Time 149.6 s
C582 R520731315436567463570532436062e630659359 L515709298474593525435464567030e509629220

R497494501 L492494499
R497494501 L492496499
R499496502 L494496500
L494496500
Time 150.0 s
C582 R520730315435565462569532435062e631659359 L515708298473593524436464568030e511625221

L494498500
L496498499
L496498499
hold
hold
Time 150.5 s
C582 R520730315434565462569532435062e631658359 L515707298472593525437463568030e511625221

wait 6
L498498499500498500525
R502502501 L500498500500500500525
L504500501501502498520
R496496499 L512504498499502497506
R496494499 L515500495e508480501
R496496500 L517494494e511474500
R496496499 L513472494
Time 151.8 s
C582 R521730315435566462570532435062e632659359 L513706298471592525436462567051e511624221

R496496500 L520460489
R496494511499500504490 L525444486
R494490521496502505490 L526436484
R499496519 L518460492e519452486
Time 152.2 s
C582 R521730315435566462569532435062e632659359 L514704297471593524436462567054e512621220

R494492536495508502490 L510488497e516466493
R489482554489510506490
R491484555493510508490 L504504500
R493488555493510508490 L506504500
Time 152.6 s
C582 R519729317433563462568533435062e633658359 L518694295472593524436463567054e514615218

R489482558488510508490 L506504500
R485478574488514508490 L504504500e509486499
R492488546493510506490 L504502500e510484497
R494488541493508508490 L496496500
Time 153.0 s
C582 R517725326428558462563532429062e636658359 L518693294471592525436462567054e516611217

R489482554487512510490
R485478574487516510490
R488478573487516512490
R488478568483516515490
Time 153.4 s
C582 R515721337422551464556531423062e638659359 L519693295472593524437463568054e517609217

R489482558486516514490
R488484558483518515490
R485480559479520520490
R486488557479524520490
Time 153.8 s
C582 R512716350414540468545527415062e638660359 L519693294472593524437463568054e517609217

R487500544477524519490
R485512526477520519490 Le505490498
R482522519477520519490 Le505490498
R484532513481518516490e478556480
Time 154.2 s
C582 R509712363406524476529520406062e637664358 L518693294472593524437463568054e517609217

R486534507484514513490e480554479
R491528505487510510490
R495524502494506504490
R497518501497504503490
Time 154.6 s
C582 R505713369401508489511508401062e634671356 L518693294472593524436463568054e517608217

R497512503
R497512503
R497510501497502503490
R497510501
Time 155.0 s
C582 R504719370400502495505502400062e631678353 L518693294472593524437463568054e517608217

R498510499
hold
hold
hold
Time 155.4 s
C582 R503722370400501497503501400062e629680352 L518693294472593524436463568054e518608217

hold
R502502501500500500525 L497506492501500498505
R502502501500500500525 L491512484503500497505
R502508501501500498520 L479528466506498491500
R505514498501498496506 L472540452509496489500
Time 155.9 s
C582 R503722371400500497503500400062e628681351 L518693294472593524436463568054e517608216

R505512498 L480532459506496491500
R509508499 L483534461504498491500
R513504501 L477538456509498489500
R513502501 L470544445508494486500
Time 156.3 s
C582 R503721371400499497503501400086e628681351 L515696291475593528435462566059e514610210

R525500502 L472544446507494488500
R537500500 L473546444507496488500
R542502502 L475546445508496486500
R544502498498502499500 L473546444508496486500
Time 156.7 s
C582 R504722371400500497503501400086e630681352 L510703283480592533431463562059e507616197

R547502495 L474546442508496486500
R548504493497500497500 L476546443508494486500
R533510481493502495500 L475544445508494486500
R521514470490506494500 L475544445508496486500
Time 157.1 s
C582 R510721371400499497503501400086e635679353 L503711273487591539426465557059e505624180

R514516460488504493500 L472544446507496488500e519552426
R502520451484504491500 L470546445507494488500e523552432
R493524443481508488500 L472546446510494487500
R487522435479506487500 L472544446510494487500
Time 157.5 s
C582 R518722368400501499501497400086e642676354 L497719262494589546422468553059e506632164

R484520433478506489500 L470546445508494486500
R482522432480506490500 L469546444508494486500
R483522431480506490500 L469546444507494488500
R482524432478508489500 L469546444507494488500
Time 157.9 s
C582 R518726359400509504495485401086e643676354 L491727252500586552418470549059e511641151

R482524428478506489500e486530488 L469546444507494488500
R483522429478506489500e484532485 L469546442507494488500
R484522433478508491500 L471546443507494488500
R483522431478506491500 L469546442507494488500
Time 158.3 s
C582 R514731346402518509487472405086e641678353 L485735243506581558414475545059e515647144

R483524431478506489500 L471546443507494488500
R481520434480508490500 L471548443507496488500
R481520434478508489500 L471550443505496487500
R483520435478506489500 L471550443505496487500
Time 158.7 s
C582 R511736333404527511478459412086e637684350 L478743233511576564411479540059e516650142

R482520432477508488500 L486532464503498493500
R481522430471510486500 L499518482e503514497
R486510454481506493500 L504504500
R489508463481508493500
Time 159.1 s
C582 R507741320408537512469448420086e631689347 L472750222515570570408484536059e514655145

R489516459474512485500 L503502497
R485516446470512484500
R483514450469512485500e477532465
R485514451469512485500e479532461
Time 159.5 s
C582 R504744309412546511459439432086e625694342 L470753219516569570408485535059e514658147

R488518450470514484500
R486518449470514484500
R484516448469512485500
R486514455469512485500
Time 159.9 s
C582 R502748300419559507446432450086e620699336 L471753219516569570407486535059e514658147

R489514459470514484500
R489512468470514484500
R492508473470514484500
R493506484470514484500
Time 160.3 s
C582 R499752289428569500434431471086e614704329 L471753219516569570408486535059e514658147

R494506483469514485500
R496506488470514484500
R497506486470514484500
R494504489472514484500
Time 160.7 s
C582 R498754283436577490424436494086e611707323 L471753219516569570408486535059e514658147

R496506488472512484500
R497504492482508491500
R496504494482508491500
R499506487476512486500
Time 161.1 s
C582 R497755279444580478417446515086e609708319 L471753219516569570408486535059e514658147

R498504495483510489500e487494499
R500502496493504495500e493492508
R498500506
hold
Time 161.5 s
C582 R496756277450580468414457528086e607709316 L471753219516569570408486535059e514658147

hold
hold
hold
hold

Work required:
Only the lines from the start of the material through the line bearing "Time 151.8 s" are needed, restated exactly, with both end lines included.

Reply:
Time 149.6 s
C582 R520731315436567463570532436062e630659359 L515709298474593525435464567030e509629220

R497494501 L492494499
R497494501 L492496499
R499496502 L494496500
L494496500
Time 150.0 s
C582 R520730315435565462569532435062e631659359 L515708298473593524436464568030e511625221

L494498500
L496498499
L496498499
hold
hold
Time 150.5 s
C582 R520730315434565462569532435062e631658359 L515707298472593525437463568030e511625221

wait 6
L498498499500498500525
R502502501 L500498500500500500525
L504500501501502498520
R496496499 L512504498499502497506
R496494499 L515500495e508480501
R496496500 L517494494e511474500
R496496499 L513472494
Time 151.8 s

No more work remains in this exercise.